Susan Tifft, a popular professor of journalism and public policy at Duke University from 1998 through 2009, died today at her home in Cambridge, Mass., after a 2½-year battle with uterine cancer. She was 59.

 

 "Susan was a wonderful educator, a brilliant mind, and an even dearer friend. We will sorely miss her presence in our lives," said Bruce Kuniholm, dean of the Sanford School of Public Policy at Duke.

 

 "She was a gifted writer who amazed all of us with her wit and clarity and as she narrated her courageous journey through a series of increasingly difficult cancer treatments," Kuniholm said. "But her greatest legacy is her consummate gift for teaching. She challenged and inspired her students, many of whom followed her example and pursued careers in journalism."

 

 Students consistently gave Tifft high marks in the classroom for her ability to challenge them, set high expectations and give them effective feedback. The Sanford School established an undergraduate teaching award in Tifft's name last year. The first award recipient is to be named at this year's graduation ceremony.

 

 "There is nothing Duke or Sanford could have done that would have pleased or honored me more," Tifft said at the time. "I have loved being a journalist and author, and still get a kick out of seeing my byline, but I have come to treasure teaching more. Nothing compares to the thrill of one mind meeting another, or the light bulb going off in a student's head."

 

 The Sanford School also has established in her honor the Susan E. Tifft Fund for Teaching and Mentorship, which will support research by students in classes offered by the school's DeWitt Wallace Center for Media and Democracy or students working with the center's faculty.

 

 Tifft, a 1973 Duke graduate and former young trustee, returned to campus in 1998 as the Eugene C. Patterson Professor of the Practice of Journalism at the DeWitt Wallace Center for Media and Democracy. She and her husband, Alex Jones, shared the Patterson chair until the fall of 2000, when Tifft became the sole Patterson professor.

 

 Tifft served as an adviser to The Chronicle, the Duke student newspaper, and also served on the advisory board of Duke Magazine since the board was created in 1983.

 

"At that time it was considered a bold thing to do to have professional journalists guide an alumni magazine," said editor Bob Bliwise, adding the magazine's quality is due in part to "Susan's consistent, strong-minded advice about the imperative to adhere to standards of professional journalism."

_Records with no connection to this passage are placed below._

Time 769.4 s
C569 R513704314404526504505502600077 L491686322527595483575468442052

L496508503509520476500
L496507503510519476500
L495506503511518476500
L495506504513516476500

Tifft is the co-author, with Jones, of "The Trust: The Private and Powerful Family Behind The New York Times" (Little Brown, 1999), which won the A.M. Sperber Award for Exceptional Achievement in Writing and Research and was a finalist for the National Book Critics Circle Award in biography. Her first biography, also co-authored with Jones, was "The Patriarch: The Rise and Fall of the Bingham Dynasty," an acclaimed biography of the family behind the Louisville newspapers (Summit Books, 1991).

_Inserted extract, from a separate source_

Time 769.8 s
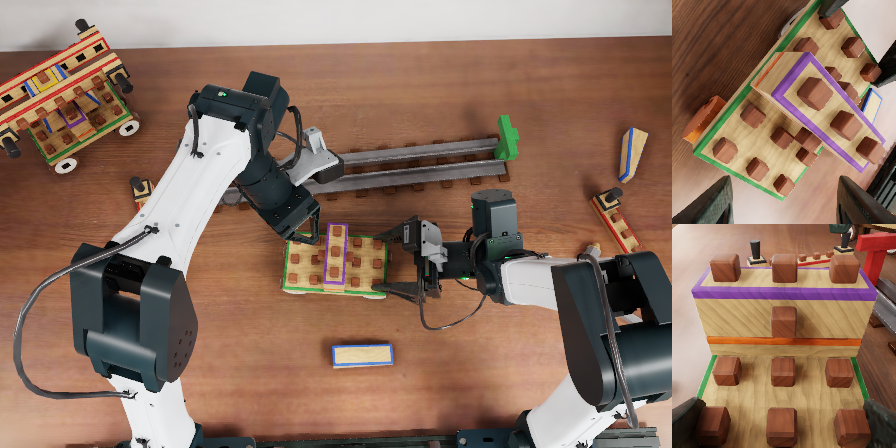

At the time of her diagnosis, she had begun work on a book about the longevity revolution and women's special place in it. After taking a medical leave, she returned to the classroom for the 2008-09 academic year.

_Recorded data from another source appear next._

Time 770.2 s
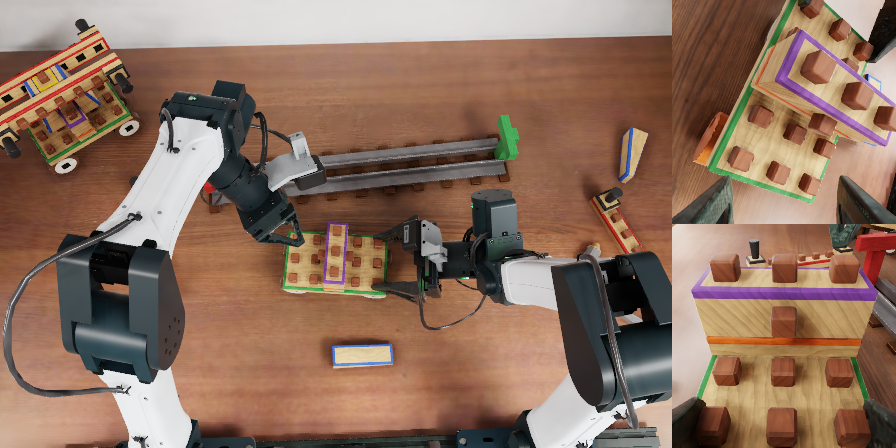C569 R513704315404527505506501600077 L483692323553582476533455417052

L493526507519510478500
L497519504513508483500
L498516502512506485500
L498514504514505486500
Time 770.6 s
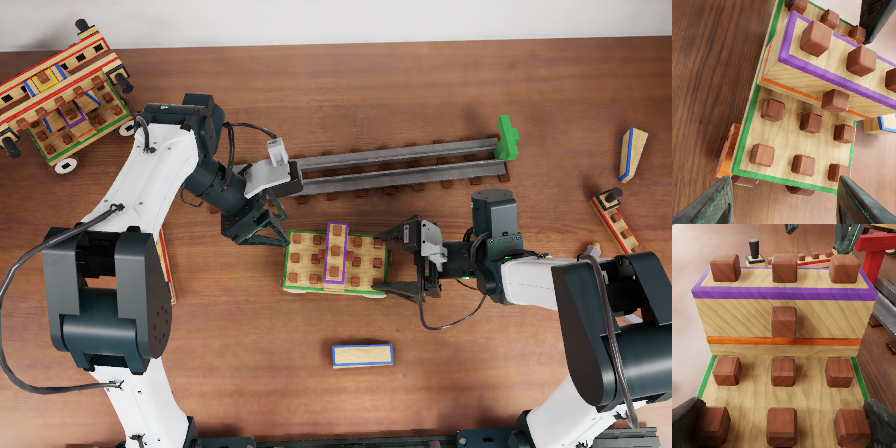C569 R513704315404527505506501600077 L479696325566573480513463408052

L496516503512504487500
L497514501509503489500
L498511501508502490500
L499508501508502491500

From 1982 to 1991 she was a national writer and associate editor for TIME Magazine, where she wrote major articles on politics, economics, foreign affairs and education.

Before becoming a journalist, Tifft was a press secretary for the Federal Election Commission and the 1980 Democratic National Convention, and a speechwriter for the Carter-Mondale campaign. She also served as director of public affairs for the Urban Institute.